Separate from linkage is the question of how you measure the distance between two individual points. The most common options are Euclidean distance (the straight-line distance between two points, the kind you’d measure with a ruler) and Manhattan distance (the sum of absolute differences along each dimension, like navigating a city grid). Cosine distance measures the angle between two points rather than the gap between them, which is useful when the magnitude of your data matters less than its direction, as in text analysis.

One constraint worth knowing: Ward’s linkage only works with Euclidean distance. The other linkage methods are compatible with any distance metric.

Reading a Dendrogram

The dendrogram is the primary output of agglomerative clustering and the tool you use to interpret results. It’s a branching diagram where each leaf at the bottom represents one data point. As you move upward, branches merge at specific heights, and each merge point represents a step in the algorithm.

The vertical height where two branches join tells you how different those groups were when they merged. Short vertical lines mean the merged clusters were very similar. Long vertical lines mean there was a big jump in distance, suggesting those groups are genuinely distinct. When you see a large gap between merge heights, that’s often a natural place to “cut” the tree and define your clusters.

Reading from the bottom up tells you which individual data points are most similar to each other. Reading from the top down reveals the large-scale structure of your data, showing the major groupings first. One useful detail: the left-to-right order of branches doesn’t matter. Think of the dendrogram like a mobile hanging from the ceiling. The arms can swing freely, so horizontal position is meaningless. Only the vertical height and the branching structure carry information.

Scalability and Performance

Agglomerative clustering has a reputation for being slow on large datasets, and the math backs that up. A basic implementation runs in O(N³) time, meaning if you double your data, processing takes roughly eight times longer. Memory usage scales as O(N²) because the algorithm stores the full distance matrix.

Faster versions exist. Using a heap data structure can bring runtime down to O(N² log N), and an approach called the NN-chain algorithm reaches O(N²), though it still requires O(N²) memory. Some speedups only work with Euclidean distance, so your choice of distance metric can limit your options.

In practical terms, agglomerative clustering handles datasets of a few thousand to tens of thousands of points comfortably on modern hardware. Once you’re working with hundreds of thousands of rows, you’ll likely need to switch to a faster algorithm or use a sampling strategy.

Where It’s Used

Gene expression analysis is one of the classic applications. Researchers use agglomerative clustering to group genes with similar activity patterns across different conditions, helping identify biologically meaningful subsets. For example, microarray data from Barrett’s esophagus patients, covering over 7,300 genes across 10 conditions, can be clustered to differentiate expression profiles across tissue types. Ovarian cancer research has used similar approaches on datasets spanning nearly 3,000 patients across 23 studies to identify molecular subtypes.

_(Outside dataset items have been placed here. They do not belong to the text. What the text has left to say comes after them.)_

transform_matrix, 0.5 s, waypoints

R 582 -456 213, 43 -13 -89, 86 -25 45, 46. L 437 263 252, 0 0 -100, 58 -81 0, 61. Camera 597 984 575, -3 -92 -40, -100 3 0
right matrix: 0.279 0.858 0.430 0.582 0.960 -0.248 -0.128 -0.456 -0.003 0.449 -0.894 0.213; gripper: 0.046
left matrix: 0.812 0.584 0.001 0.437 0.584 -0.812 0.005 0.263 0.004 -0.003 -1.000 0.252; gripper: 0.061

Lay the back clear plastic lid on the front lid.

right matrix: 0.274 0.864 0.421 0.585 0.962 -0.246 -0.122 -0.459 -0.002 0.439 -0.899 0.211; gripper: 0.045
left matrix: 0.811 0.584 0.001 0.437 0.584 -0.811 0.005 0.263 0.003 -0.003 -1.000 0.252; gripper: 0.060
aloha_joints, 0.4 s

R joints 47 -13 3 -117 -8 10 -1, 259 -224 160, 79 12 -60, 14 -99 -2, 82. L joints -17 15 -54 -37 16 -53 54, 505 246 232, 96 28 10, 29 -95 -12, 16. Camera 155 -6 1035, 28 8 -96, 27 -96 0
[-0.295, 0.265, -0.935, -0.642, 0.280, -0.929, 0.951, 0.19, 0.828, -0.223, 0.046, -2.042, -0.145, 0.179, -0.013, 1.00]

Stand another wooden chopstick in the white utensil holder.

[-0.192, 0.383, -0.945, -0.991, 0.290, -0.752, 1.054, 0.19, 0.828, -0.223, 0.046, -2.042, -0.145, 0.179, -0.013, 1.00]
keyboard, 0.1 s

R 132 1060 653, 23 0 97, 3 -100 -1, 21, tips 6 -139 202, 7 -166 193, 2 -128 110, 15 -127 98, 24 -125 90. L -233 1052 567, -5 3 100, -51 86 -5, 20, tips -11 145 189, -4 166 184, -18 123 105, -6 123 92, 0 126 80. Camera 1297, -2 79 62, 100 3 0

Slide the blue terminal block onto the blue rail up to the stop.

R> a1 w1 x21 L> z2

Beyond genomics, agglomerative clustering appears in customer segmentation, document grouping, image analysis, and any setting where you want to explore the natural structure of your data without committing to a specific number of groups in advance. Its hierarchical output makes it particularly valuable in exploratory analysis, where you’re still figuring out what patterns exist.

Implementation in Python

The most common implementation is scikit-learn’s AgglomerativeClustering class. The key parameters mirror the concepts above: n_clusters sets how many groups you want (defaulting to 2), linkage controls the merge strategy (defaulting to Ward’s method), and metric specifies the distance measure (defaulting to Euclidean). You can also set n_clusters to None and use a distance_threshold instead, which cuts the dendrogram at a specific height rather than a specific number of groups.

For generating the full dendrogram visualization, scikit-learn pairs with SciPy’s dendrogram function, which renders the tree diagram and lets you visually inspect where to make the cut.